Masa Tenisi : Bora Wang ve Melek Hu  tam bir Tarık Langat, Polat Kemboi çıktı :D…..

Atıcılık: Bence gayet iyi sonuçlar elde ettik ilerisi için son derece umut verici skorlar alındı. Finaller kıl payı kaçtı. Kimse konuşmuyor bunlar neden acaba?

Okçuluk: Güney Kore ve Çinli sporcular akın akın madalyaya koştu. Bizde fena değildik.

Kule-Tramplen Atlama: Çinliler muazzamdı. Kesinlikle hak ediyorlar altını. Erkekler tramplen atlamada Alman sporcunun yaptığı atlayış yarışmaya bambaşka bir boyut getirdi ve Tarihin en kötü atlayışı oldu.

Voleybol:  Hıncal Uluç’un yazdığı gibi bayrağı illa Neslihan’ a taşıtmak zorundamıydık ?  Çünkü diğer gün maç vardı ve bütün voleybol takımı geçit törenindeydi. Geç saate kadar uykusuz kalmaları maç performansını çok etkiledi mi?  Tabi insan şunuda düşünüyor. O sporcular ilk defa bir olimpiyata gidiyor ve ilk defa bir seremoniye katılıyor. Ben olsam bende uyumazdım heralde :D……
Bayanlarda çok ucuz kaybettik. Altın alsak benim için sürpriz olmayacaktı ama kızlarımız o performansın yanından bile geçemedi.
Bayanlar finali Brezilya- Amerika arasında oynandı. Maça berbat başlayan Brezilya maçı tekrar lehine çevirmeyi bildi ve maçı 3-1 kazanarak altını kaptı.
Erkeklerde ise Brezilya ve Rusya karşı karşıya geldi.
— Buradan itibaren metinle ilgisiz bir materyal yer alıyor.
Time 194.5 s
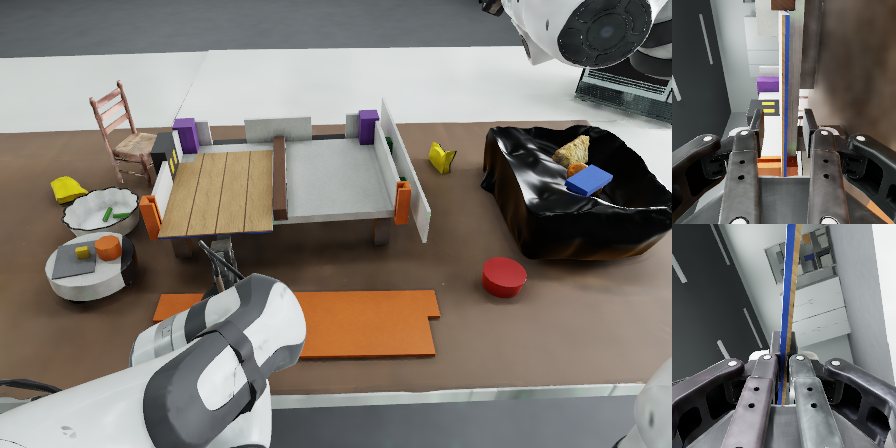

Berbat bir oyun oynayan Brezilya boynunda ki altını çıkarıp Rusya’ ya hediye etti. Hepsinin suratında ki şaşkınlık ilginç bir manzara ortaya çıkardı.

İşte böyle gençler.
Gene sözü fazla uzattık ama bu konuya sayfalar yetmez.
Diğer yazılarımada görüşebilmek üzere.